After that step, your widget is generally ready to go. Yet, it is likely that you do not want the widget to fire off at every page view, so let’s look at the tab “Behavior” to round off your first widget.
Figuring out the consequences of each of the settings in “Behavior” is not rocket science either. From here you finetune the conditions that have to be met for a widget to get displayed. These include the time when the visitor is about to leave your page or after he has reached X percent of the page scrolling through it as well as some more.
Note, that these behavior settings are available only in the paid plans.
After having set the desired behavior, return to the main screen of the Dashboard and don’t forget to activate your newly defined widget.
Now explore the other widgets to outfit your website with a full set of interactive features. GSC has
a whole slew of helpful tutorials to guide you even through the deepest waters.

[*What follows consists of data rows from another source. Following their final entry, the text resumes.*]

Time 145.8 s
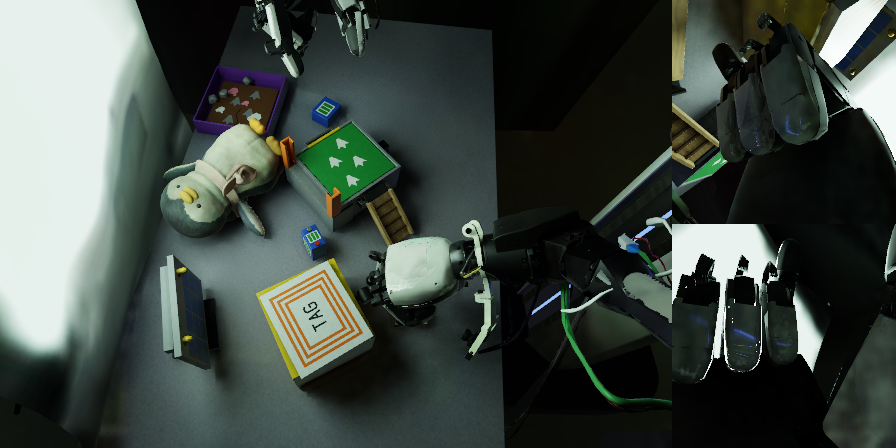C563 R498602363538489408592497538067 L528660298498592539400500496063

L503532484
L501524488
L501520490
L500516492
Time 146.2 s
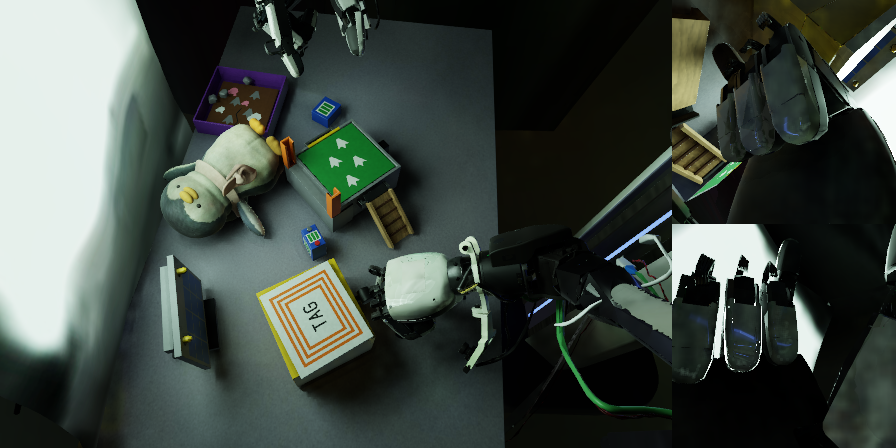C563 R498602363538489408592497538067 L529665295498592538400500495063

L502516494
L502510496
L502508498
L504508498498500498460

The Pricing Model of GetSiteControl
GSC is available
in three flavors. You can choose between the Free, the Plus and the Pro plans. The Free plan is free forever with no strings attached but comes with some limitations. The Plus plan is perfect for mid-size websites that are maintained by a single administrator, and the Pro plan is the one for sites that are run by whole teams where each team member needs individual access to GSC’s widgetry.
Let’s sort this out in a little more detail.
The Free Plan
The smallest plan allows you to run GSC on one site with you as the only administrator and not more than 50,000 monthly views. Still, all the widgets are available, but you cannot connect them to third parties such as MailChimp and others. You will have to live with the GSC branding and link back to their site, and you will not be able to use triggers such as Exit Popups and others.
The Plus Plan
The Plus plan might be the perfect fit for most freelancers. The Plus plan comes in at 19 USD for one site and 500,000 monthly views. All the features including integrations and triggers are in place, and you can add sites as needed. That way you could control all your clients’ sites from within the same dashboard. Adding sites makes the individual site fee cheaper. From three sites up you pay a monthly 13 USD per site.
The Pro Plan
The Pro plan takes out the bandwidth restriction entirely and adds the possibility to assign more than one user to an account. With individual usage rights, you could set up teams for individual sites while still maintaining all sites from the same place. The Pro plan sets you back 29 USD per site (20 USD from three sites up) and 9 USD per user. This plan marks the top end of the pricing table.
Conclusion: Fair Pricing and Fairer Featureset
To put it frankly, you cannot go wrong with GetSiteControl. For the given range of interactions, prices are more than fair. Besides that, the service is pretty robust. I haven’t experienced any outages or other errors.
The feature set leaves not much to be desired and is definitely covering more needs than you thought you had. The improvement of your site cannot be prevented, as hard as you might try. I recommend
you check the service for yourself. As you can always switch back and forth between all of the plans, just start with the Free one, create some widgets and see where this will lead you. I would bet it is the road to success.